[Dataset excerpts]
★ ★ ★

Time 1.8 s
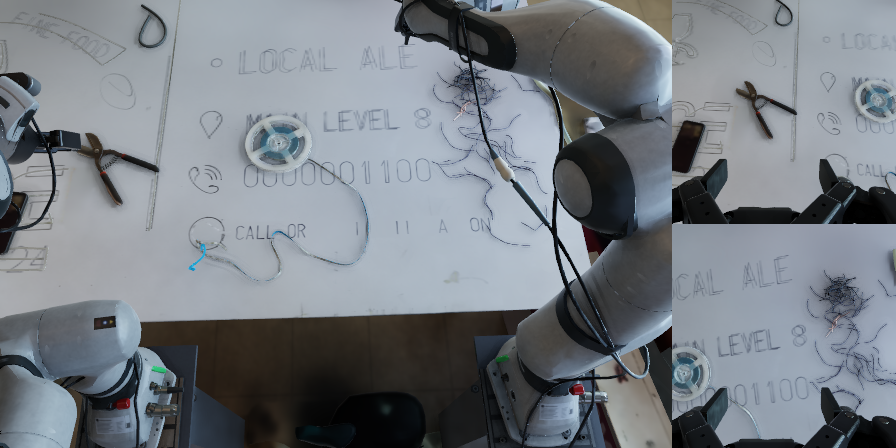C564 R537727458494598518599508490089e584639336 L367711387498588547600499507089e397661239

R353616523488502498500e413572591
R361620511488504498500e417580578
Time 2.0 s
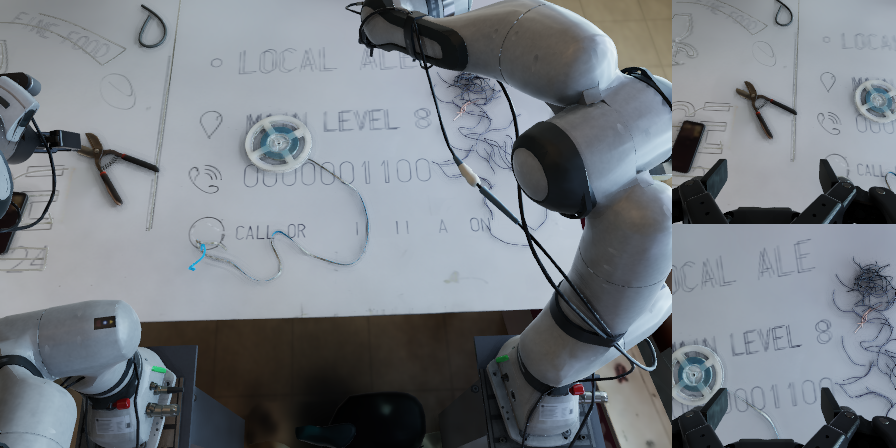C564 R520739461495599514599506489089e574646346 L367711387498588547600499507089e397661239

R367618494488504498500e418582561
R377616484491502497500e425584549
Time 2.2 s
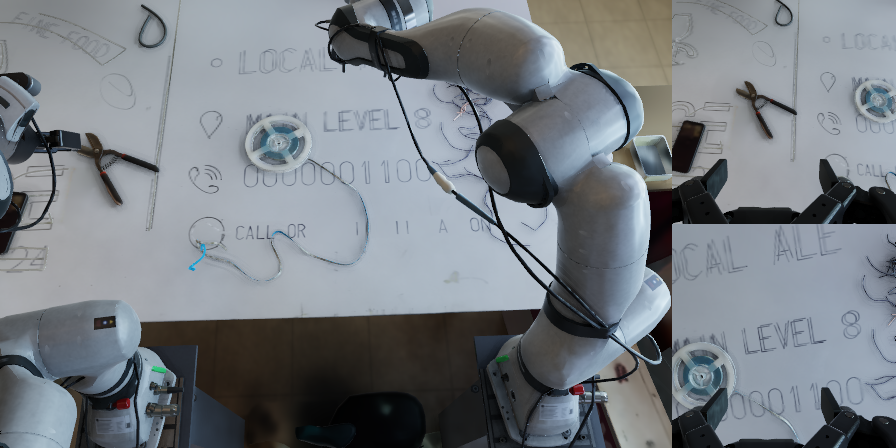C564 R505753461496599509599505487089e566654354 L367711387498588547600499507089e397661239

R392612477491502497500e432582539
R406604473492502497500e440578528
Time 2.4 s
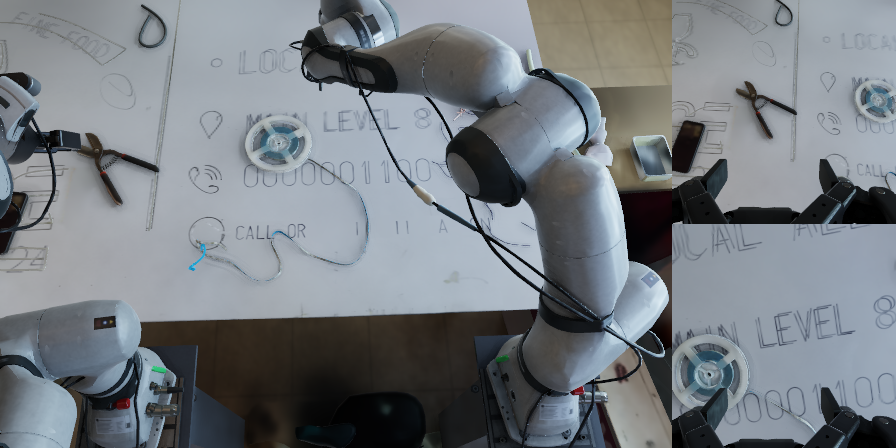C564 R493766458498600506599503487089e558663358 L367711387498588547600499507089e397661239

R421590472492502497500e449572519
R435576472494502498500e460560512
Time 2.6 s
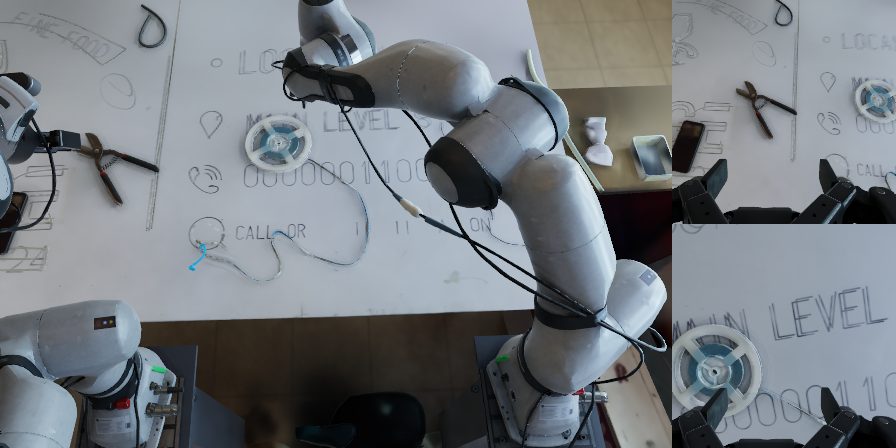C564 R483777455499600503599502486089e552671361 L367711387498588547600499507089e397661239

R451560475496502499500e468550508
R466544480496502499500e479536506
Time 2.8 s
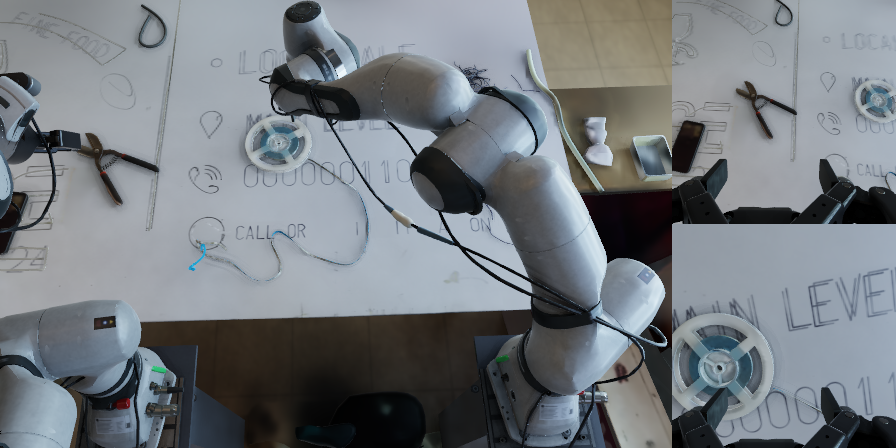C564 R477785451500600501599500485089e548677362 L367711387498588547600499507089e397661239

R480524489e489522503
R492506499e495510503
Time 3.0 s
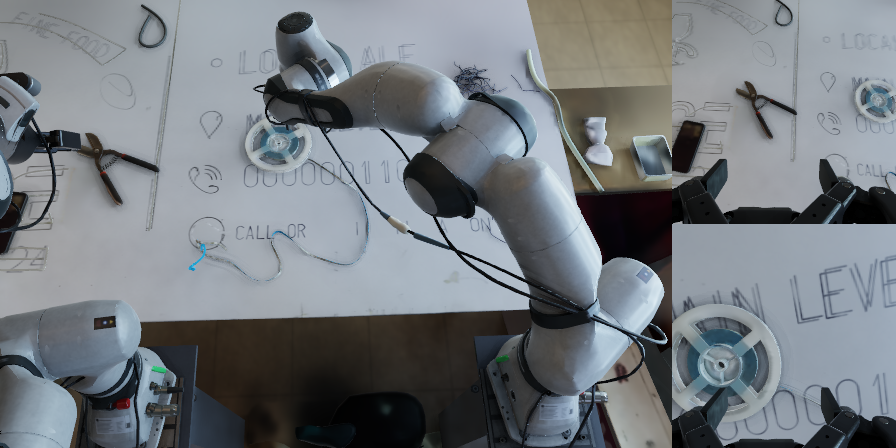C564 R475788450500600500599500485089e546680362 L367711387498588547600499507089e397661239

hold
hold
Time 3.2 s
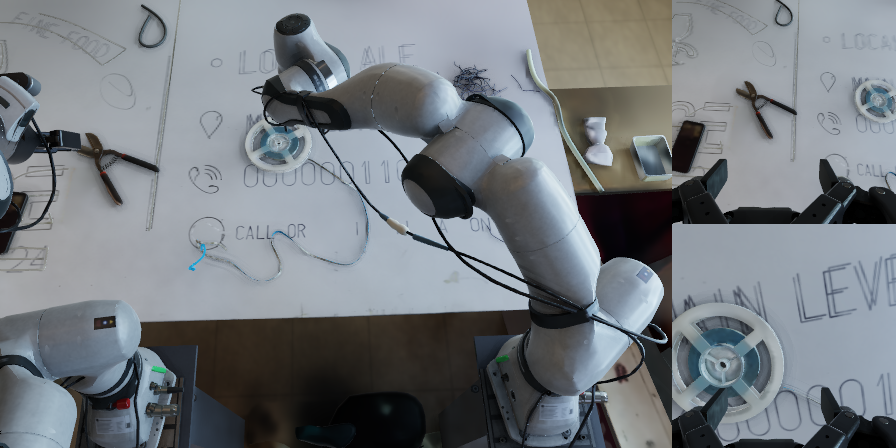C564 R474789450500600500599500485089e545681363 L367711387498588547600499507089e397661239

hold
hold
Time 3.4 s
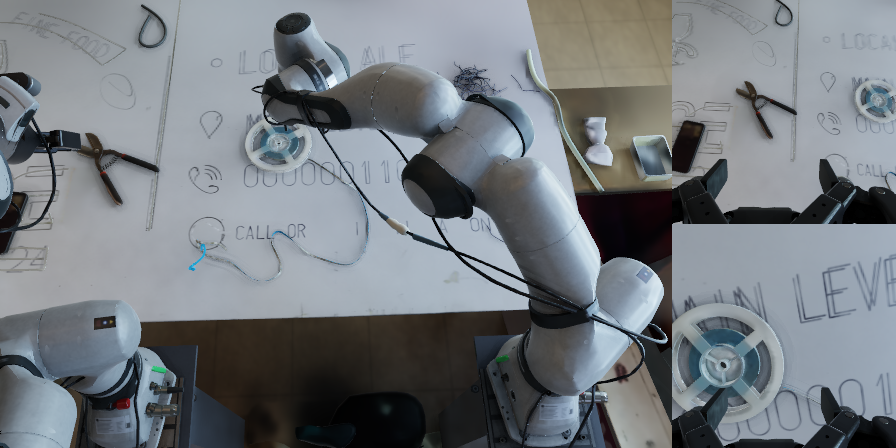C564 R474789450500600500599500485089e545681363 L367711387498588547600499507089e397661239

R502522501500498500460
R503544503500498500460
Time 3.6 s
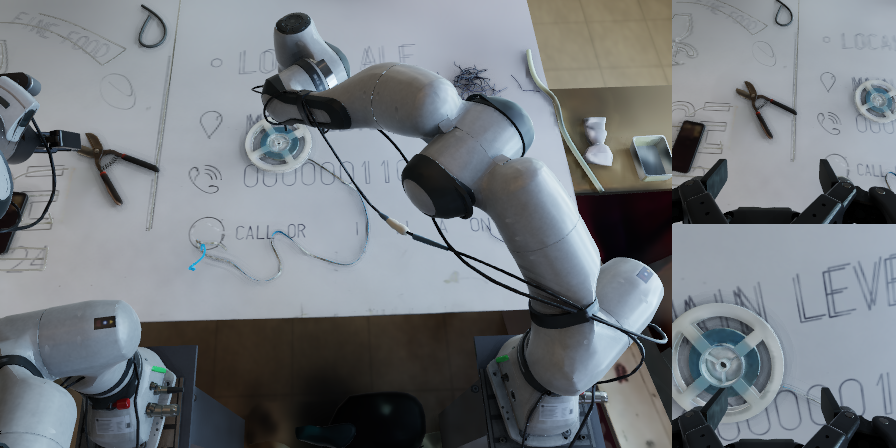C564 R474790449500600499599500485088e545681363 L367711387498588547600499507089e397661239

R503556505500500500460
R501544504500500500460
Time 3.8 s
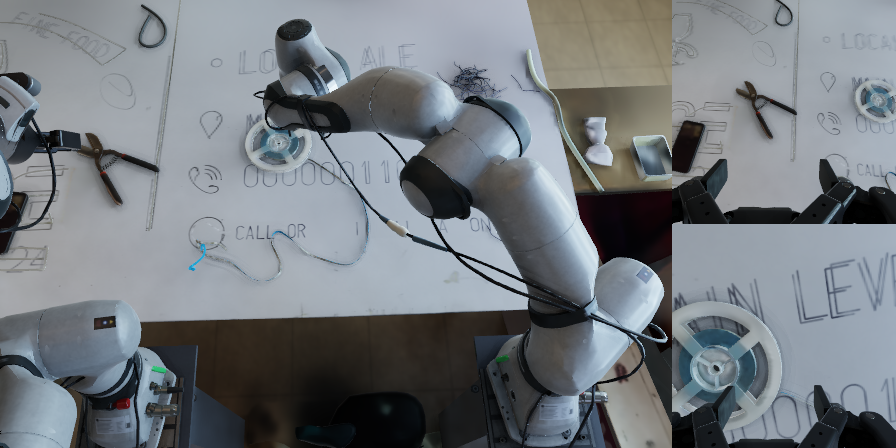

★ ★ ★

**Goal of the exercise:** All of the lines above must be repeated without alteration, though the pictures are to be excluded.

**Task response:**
Time 1.8 s
C564 R537727458494598518599508490089e584639336 L367711387498588547600499507089e397661239

R353616523488502498500e413572591
R361620511488504498500e417580578
Time 2.0 s
C564 R520739461495599514599506489089e574646346 L367711387498588547600499507089e397661239

R367618494488504498500e418582561
R377616484491502497500e425584549
Time 2.2 s
C564 R505753461496599509599505487089e566654354 L367711387498588547600499507089e397661239

R392612477491502497500e432582539
R406604473492502497500e440578528
Time 2.4 s
C564 R493766458498600506599503487089e558663358 L367711387498588547600499507089e397661239

R421590472492502497500e449572519
R435576472494502498500e460560512
Time 2.6 s
C564 R483777455499600503599502486089e552671361 L367711387498588547600499507089e397661239

R451560475496502499500e468550508
R466544480496502499500e479536506
Time 2.8 s
C564 R477785451500600501599500485089e548677362 L367711387498588547600499507089e397661239

R480524489e489522503
R492506499e495510503
Time 3.0 s
C564 R475788450500600500599500485089e546680362 L367711387498588547600499507089e397661239

hold
hold
Time 3.2 s
C564 R474789450500600500599500485089e545681363 L367711387498588547600499507089e397661239

hold
hold
Time 3.4 s
C564 R474789450500600500599500485089e545681363 L367711387498588547600499507089e397661239

R502522501500498500460
R503544503500498500460
Time 3.6 s
C564 R474790449500600499599500485088e545681363 L367711387498588547600499507089e397661239

R503556505500500500460
R501544504500500500460
Time 3.8 s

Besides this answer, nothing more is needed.